Install Nginx and Certbot:

sudo apt install nginx certbot python3-certbot-nginx

# Create Nginx config for Gitea
sudo tee /etc/nginx/sites-available/gitea << 'EOF'
server {
    listen 80;
    server_name git.yourdomain.com;

    location / {
        return 301 https://$host$request_uri;
    }
}

server {
    listen 443 ssl http2;
    server_name git.yourdomain.com;

    ssl_certificate /etc/letsencrypt/live/git.yourdomain.com/fullchain.pem;
    ssl_certificate_key /etc/letsencrypt/live/git.yourdomain.com/privkey.pem;

    # Security headers
    add_header X-Frame-Options DENY;
    add_header X-Content-Type-Options nosniff;
    add_header Strict-Transport-Security "max-age=31536000; includeSubDomains" always;

    location / {
        proxy_pass http://127.0.0.1:3000;
        proxy_set_header Host $host;
        proxy_set_header X-Real-IP $remote_addr;
        proxy_set_header X-Forwarded-For $proxy_add_x_forwarded_for;
        proxy_set_header X-Forwarded-Proto $scheme;
        proxy_max_temp_file_size 0;
        client_max_body_size 512m;
        proxy_read_timeout 300;
    }
}
EOF

sudo ln -s /etc/nginx/sites-available/gitea /etc/nginx/sites-enabled/
sudo nginx -t

# Obtain TLS certificate
sudo certbot --nginx -d git.yourdomain.com

# Enable Nginx
sudo systemctl enable nginx
sudo systemctl reload nginx

Step 4: Initial Gitea Setup

Browse to https://git.yourdomain.com for the setup wizard.

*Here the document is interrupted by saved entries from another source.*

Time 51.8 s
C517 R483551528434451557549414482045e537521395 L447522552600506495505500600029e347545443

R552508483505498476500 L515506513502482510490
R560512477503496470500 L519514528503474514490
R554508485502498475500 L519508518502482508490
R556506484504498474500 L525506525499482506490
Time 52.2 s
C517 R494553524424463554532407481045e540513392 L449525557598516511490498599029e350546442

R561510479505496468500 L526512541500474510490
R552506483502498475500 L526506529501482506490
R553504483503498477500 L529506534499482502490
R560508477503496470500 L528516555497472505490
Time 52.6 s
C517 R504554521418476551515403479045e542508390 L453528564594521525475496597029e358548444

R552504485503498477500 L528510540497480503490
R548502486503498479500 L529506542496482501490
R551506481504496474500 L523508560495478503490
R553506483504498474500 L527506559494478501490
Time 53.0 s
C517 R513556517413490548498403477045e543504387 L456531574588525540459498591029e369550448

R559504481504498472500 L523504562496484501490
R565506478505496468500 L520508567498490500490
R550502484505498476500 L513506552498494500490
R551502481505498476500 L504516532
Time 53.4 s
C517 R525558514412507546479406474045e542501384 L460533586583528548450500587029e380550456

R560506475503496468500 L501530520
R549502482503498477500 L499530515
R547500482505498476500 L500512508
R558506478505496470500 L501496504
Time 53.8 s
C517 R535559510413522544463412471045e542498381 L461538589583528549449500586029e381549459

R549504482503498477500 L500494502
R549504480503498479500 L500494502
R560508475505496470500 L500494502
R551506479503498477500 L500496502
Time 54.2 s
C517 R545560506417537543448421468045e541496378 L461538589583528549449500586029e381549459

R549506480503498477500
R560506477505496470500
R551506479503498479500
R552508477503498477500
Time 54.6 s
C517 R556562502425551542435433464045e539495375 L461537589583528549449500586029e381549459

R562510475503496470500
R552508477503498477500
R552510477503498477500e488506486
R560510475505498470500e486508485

Key settings to configure:

Database: SQLite (simple, fine for personal use) or PostgreSQL (better for multiple users)

General Settings:

Server and Third-Party Service Settings:

Admin Account: Create your admin account here. Use a strong passphrase.

Step 5: Harden Gitea Configuration

Edit /etc/gitea/app.ini after initial setup:

[server]
PROTOCOL = http
HTTP_PORT = 3000
ROOT_URL = https://git.yourdomain.com
DISABLE_SSH = false
SSH_PORT = 22
START_SSH_SERVER = false

[service]
; Disable public registration — only invite known users
DISABLE_REGISTRATION = true
; Require admin approval for new users (if registration enabled)
REGISTER_MANUAL_CONFIRM = true
; Disable avatar services
ENABLE_GRAVATAR = false
DISABLE_GRAVATAR = true
ENABLE_FEDERATED_AVATAR = false

[repository]
; Default: make new repos private
DEFAULT_PRIVATE = true
; Disable mirroring from external sources if not needed
; DISABLE_MIRRORS = true

[log]
MODE = file
LEVEL = Warn
ROOT_PATH = /var/lib/gitea/log

[security]
; Generate a random secret key during install (already set)
; Minimum password length
MIN_PASSWORD_LENGTH = 12
PASSWORD_COMPLEXITY = lower,upper,digit,spec
; Force 2FA for admin accounts
TWO_FACTOR_REQUIRED_GROUPS = admins

Apply changes:

sudo systemctl restart gitea

Step 6: Enable Two-Factor Authentication

In Gitea web interface:

  1. Click your profile → Settings → Security
  2. Enable TOTP two-factor authentication with your authenticator app
  3. Save the recovery codes securely

For all users, enforce 2FA via the admin panel:

Step 7: Configure SSH Access

Add your SSH public key for command-line git operations:

  1. In Gitea: Profile → Settings → SSH/GPG Keys → Add Key
  2. Paste your public key (~/.ssh/id_ed25519.pub)

Clone using SSH:

git clone git@git.yourdomain.com:yourusername/your-repo.git

Gitea’s SSH server runs through the system SSH daemon using authorized keys. The git system user handles authentication.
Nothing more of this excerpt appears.